Areas for opportunity:
“Label the top and bottom of the filter to make the assembling process clearer.”
“Adding a handle to the bag might be useful.”
“Iron the high fidelity soft goods prototype for a cleaner look.”
“It was difficult to take apart the inner cartilage; it may be due to the 3D printed material.”
Reflection
I was really proud of the work that my team and I had accomplished in the end. However, this project was not without its challenges. The hardest part of this process was definitely the ideation process and being able to compromise with one another and narrow down to one idea to focus on. However, when we finally decided to hone in on creating a water filter, the process was quite smooth. I was in charge of creating the final demo video, and I was very proud of how I put it together. I really believe that the demo video showed our team’s process with great detail, but also not being very long. Something that I would make sure to do differently in another prototyping project would be to try to start a little earlier so that we would have more opportunities to iterate and create more prototypes.
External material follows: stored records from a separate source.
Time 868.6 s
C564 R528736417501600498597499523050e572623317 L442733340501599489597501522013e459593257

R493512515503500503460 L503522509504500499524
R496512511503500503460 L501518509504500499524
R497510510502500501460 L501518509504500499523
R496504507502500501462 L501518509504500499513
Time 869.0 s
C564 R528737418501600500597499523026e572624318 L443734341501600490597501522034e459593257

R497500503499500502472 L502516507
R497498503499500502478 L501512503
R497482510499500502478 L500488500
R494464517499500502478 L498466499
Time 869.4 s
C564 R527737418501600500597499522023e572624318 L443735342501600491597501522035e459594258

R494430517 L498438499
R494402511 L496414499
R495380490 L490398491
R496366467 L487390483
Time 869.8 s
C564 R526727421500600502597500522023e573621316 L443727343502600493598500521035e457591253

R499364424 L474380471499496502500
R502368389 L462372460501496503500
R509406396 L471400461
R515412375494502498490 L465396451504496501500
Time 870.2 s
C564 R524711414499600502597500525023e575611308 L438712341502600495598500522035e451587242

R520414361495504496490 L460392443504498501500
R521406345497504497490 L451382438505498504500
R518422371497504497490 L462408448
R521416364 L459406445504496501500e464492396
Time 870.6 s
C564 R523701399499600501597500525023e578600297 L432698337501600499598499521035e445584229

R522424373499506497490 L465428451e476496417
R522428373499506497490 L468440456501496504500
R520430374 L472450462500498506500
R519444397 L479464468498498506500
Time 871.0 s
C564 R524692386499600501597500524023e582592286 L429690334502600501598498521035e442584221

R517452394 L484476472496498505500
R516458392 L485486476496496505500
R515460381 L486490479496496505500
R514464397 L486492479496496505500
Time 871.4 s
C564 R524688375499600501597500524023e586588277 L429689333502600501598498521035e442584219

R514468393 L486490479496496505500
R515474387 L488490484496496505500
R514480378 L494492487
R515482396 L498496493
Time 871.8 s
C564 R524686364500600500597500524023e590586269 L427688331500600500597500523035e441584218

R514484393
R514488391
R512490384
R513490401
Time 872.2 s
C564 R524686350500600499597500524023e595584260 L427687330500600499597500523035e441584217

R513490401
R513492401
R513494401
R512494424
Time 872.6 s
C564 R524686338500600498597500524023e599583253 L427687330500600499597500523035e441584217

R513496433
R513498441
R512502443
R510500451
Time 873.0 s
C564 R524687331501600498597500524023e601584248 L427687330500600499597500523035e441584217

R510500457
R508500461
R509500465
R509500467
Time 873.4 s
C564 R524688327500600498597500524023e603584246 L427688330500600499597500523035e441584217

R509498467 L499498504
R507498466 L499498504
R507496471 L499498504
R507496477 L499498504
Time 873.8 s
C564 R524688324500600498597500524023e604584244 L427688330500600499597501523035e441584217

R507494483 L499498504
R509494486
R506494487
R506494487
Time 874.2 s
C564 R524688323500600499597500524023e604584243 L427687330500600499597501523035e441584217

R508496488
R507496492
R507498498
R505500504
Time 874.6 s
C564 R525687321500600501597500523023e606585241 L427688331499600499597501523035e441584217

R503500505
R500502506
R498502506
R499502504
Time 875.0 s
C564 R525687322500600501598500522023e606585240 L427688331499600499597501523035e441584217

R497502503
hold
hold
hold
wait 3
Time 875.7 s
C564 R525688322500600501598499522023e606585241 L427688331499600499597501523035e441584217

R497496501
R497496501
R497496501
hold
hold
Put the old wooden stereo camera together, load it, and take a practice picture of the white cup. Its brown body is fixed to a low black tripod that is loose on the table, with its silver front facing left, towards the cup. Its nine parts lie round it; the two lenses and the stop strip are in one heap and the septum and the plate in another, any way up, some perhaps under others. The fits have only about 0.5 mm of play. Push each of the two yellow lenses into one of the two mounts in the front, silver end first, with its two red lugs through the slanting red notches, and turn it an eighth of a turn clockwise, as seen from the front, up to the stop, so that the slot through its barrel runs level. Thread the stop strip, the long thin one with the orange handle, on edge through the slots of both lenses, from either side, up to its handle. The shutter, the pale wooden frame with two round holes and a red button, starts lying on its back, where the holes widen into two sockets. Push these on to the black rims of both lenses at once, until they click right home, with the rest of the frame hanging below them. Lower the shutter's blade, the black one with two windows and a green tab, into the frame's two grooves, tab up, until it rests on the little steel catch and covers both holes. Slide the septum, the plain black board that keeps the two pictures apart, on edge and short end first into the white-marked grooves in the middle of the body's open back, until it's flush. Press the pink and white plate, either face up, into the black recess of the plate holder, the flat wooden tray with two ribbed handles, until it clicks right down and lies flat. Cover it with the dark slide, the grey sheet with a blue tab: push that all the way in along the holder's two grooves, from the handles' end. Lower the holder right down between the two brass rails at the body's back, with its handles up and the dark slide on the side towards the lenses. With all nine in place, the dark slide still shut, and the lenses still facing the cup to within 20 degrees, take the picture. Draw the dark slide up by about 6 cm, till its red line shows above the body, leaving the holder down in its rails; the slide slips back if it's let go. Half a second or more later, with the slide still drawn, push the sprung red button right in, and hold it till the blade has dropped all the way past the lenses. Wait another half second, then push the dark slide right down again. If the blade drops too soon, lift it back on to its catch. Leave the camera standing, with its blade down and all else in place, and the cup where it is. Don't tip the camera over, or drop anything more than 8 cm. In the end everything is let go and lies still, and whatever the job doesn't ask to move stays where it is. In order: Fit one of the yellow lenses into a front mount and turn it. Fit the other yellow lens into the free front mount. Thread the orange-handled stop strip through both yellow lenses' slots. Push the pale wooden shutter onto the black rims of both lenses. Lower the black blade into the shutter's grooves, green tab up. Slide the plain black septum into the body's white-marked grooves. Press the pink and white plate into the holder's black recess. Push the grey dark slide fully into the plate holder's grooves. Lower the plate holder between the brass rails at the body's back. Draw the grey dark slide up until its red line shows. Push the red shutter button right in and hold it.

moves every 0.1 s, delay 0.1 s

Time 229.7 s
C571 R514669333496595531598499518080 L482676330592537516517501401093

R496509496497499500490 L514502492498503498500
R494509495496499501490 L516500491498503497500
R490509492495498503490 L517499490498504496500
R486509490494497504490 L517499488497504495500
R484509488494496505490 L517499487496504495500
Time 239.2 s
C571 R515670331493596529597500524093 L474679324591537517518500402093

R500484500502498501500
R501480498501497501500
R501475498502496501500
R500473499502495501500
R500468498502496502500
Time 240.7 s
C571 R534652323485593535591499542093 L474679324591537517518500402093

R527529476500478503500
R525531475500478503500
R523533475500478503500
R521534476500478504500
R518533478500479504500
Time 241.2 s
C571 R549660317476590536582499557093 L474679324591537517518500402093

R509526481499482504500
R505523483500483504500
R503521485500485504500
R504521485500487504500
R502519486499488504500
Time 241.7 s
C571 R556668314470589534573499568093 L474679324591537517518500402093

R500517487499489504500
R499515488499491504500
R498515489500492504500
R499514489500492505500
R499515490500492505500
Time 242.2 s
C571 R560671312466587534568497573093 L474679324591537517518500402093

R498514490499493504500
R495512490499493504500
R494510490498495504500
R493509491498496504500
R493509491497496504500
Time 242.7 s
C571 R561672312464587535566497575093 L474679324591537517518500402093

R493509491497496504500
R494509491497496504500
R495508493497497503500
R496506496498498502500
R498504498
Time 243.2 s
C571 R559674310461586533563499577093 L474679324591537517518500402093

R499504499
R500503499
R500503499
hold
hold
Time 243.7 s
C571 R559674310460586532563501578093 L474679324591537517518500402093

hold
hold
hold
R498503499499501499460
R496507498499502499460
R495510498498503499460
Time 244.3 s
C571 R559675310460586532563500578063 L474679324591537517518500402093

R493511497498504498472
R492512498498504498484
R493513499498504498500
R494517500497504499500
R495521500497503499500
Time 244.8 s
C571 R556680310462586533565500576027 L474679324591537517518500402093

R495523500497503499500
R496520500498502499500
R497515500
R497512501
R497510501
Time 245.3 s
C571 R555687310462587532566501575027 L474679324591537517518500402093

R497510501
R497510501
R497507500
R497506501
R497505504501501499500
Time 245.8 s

Working in a team, specifically with the goal of prototyping, can certainly have its difficulties. Specifically, because people want to go in such different directions a lot of the time, which is what happened in my final project group in the beginning. However, this made me really experience and understand how important it is to communicate your thoughts/opinions in a team, but at the same time be open to new ideas and compromising. I also found it to be very beneficial working in a team because we are able to create more prototypes and designs in a short amount of time.